This question follows a previous question Sheaf morphism from closed subscheme is a closed immersion, it's just another part so I'll recall everything.
For $K=\bar{K}$ a field consider $X=\mathbb P^1_K$, $Z=\{P_1,\dots,P_n\}\subseteq X$ closed points. Give $Z$ the reduced induced closed subscheme structure and write $\iota:Z\to X$ the closed immersion.
I've shown that $\ker \iota^{\#}$ is an invertible $\mathcal O_X$-module isomorphic to $\mathcal O_X(D)^{-1}$ where $D$ is the Cartier divisor corresponding to $Z$.
Now I aim to find $\dim_K(H^i(X,\ker \iota^{\#}))$ for $i=0,1$. These are defined by considering an injective resolution $I^{\bullet}$ of $\ker \iota^{\#}$ and computing $H^i(\Gamma(X,I^{\bullet}))$, and in fact we can only take a flasque resolution. We have and exact sequence $0\to \ker \iota^{\#}\to \mathcal O_X \to \iota_{*}\mathcal O_Z\to 0$ which I think will be the resolution we need.

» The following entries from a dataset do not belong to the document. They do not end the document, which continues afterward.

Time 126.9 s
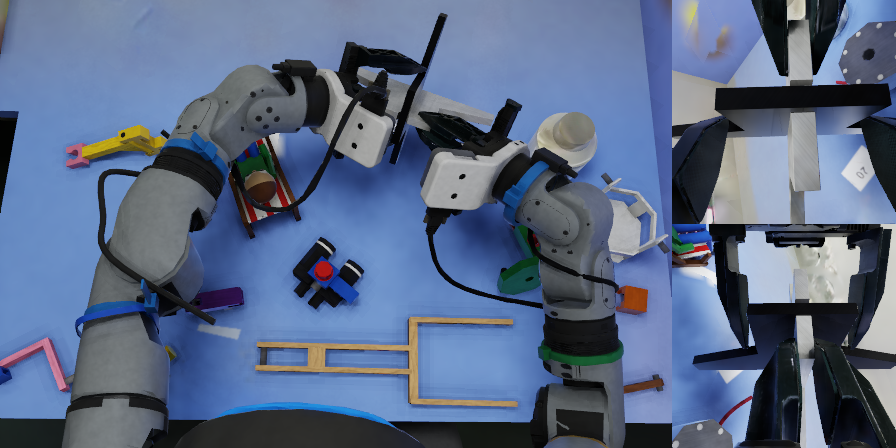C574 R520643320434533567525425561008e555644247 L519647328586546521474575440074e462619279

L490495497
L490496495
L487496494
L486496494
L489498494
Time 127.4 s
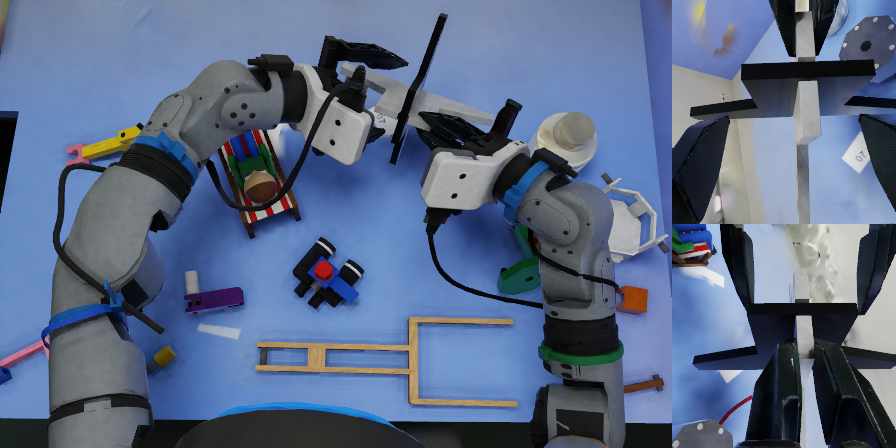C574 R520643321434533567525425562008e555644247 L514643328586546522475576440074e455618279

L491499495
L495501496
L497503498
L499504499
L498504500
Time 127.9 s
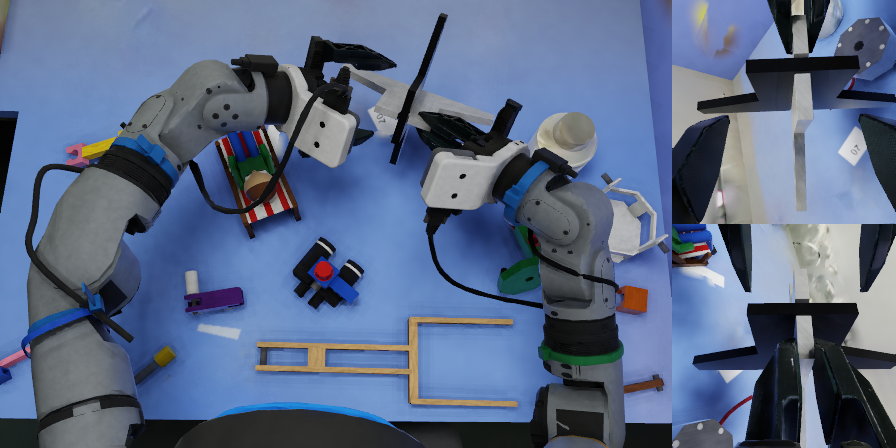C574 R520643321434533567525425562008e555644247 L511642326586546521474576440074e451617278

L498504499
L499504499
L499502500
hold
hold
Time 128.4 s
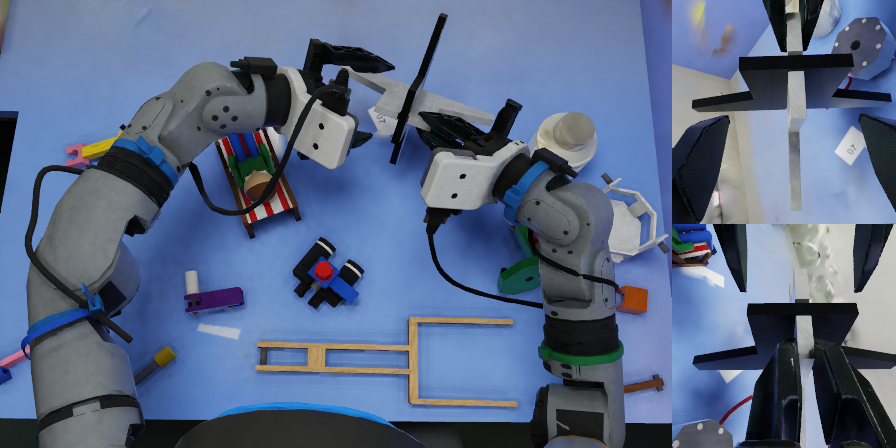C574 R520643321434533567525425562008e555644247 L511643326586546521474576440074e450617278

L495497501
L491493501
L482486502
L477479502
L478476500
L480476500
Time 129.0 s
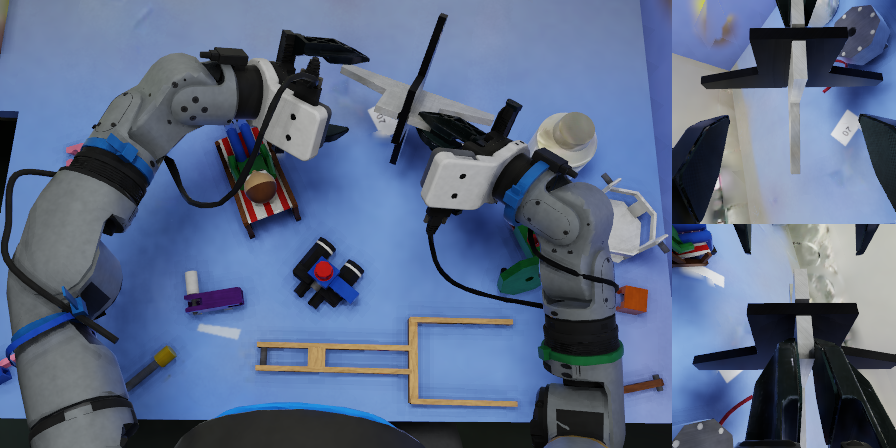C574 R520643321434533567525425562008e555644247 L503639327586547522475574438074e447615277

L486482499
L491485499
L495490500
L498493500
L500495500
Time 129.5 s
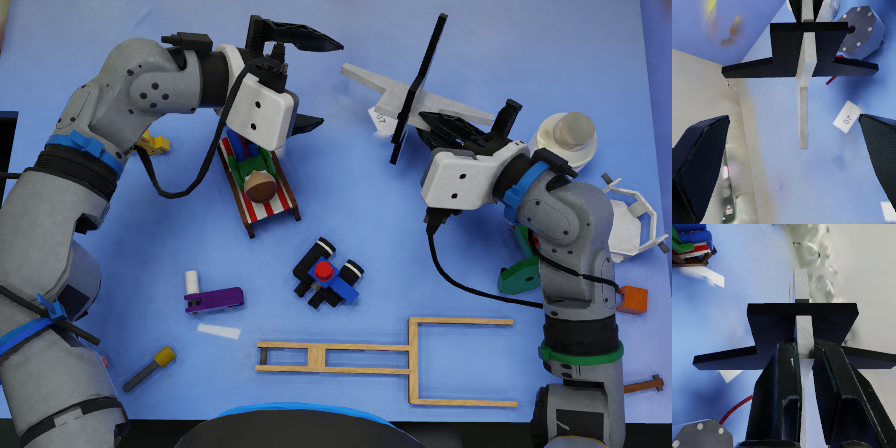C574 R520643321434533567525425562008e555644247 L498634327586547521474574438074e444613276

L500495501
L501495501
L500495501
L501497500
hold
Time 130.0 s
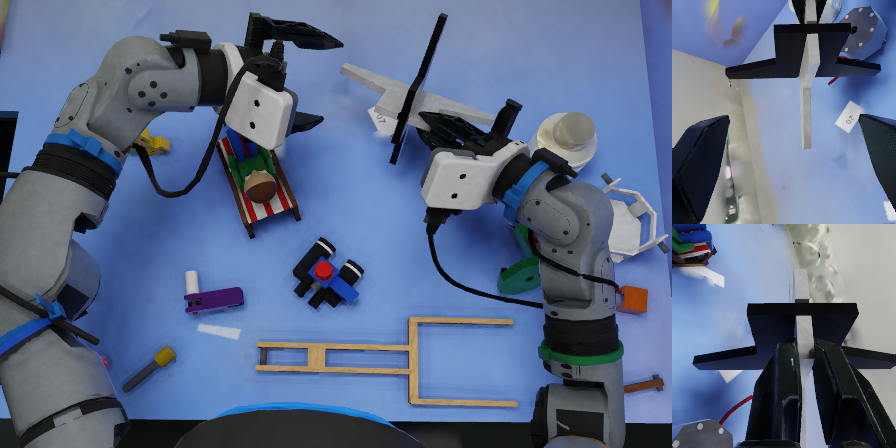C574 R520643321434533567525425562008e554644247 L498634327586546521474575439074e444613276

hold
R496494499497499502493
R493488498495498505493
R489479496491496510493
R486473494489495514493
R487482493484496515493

Now applying $\Gamma(X,-)$ we get $0\to \Gamma(X,\ker \iota^{\#})(=0?)\to K\to K^n\to 0$ where $\Gamma(X,\iota_{*}\mathcal O_Z)=\mathcal O_Z(Z)=K^n$ according to the question I mentioned at the beginning. So we would get $H^0(X,\ker \iota^{\#})=0=\ker f$ where $f:K\to K^n$ is the inclusion in a coordinate (I don't really know what $f$ does, it's just natural) and $H^1(X,\ker \iota^{\#})=K^n/K\cong K^{n-1}$.
My questions are : Is it correct ? How can I show that $i_{*}\mathcal O_Z$ is indeed flasque ?

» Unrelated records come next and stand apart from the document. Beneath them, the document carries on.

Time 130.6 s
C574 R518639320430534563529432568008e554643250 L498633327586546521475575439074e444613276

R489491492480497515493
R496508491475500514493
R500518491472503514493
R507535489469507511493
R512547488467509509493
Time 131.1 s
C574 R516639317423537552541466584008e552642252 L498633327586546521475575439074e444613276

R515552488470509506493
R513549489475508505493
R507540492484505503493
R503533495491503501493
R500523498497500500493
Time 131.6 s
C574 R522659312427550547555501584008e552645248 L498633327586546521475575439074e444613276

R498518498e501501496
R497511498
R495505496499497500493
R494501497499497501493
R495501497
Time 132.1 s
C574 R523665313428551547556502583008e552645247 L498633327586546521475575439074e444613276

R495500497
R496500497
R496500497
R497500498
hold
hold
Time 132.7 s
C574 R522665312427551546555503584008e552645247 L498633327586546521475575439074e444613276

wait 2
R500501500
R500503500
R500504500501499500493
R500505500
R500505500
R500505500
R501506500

$0\to \ker\iota^\sharp\to\mathcal{O}_X\to\iota_*\mathcal{O}_Z\to 0$ is not a flasque resolution, since $\mathcal{O}_X$ is not flasque (it has global sections $K$, and sections $K[\frac{x_1}{x_0}]$ over $D_+(x_0)$). It still does suffice to solve your problem, though: from the short exact sequence of sheaves, we get a long exact sequence of cohomology groups, and we note that $\mathcal{O}_X$ has $H^0=K$ and $H^i=0$ for all $i\neq 0$, so $H^0(\ker\iota^\sharp)$ and $H^1(\ker\iota^\sharp)$ are respectively the kernel and cokernel of $H^0(\mathcal{O}_X)\to H^0(\iota_*\mathcal{O}_Z)$. Now we just note that this map is restriction of global sections, so sends $1\in K$ to $(1,1,\cdots,1)\in K^n$, and this gives that $H^0(\ker\iota^\sharp)=0$ and $H^1(\ker\iota^\sharp)\cong K^{n-1}$.

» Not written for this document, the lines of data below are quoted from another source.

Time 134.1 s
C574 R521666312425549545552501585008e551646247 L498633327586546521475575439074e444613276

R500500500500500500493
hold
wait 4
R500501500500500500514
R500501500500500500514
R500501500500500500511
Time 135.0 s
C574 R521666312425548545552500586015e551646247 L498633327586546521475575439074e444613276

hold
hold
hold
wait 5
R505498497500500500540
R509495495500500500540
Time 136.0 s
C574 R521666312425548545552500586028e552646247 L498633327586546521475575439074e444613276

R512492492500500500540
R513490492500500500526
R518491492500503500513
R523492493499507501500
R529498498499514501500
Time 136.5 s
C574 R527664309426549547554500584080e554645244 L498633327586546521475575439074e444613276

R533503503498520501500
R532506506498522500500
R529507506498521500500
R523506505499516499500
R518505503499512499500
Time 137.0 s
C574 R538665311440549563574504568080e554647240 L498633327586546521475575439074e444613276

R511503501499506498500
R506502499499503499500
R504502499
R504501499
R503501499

It is also true that $\iota_*\mathcal{O}_Z$ is flasque, though. Since $(\iota_*\mathcal{O}_Z)(U)=\mathcal{O}_Z(\iota^{-1}(U))$, it suffices to show that $\mathcal{O}_Z$ is flasque, and this follows from the fact that $Z$ is discrete: any sheaf $\mathcal{F}$ on a discrete space $S$ has $\mathcal{F}(S_0) = \prod_{s\in S_0} \mathcal{F}_s$ and the restrictions are the obvious projections.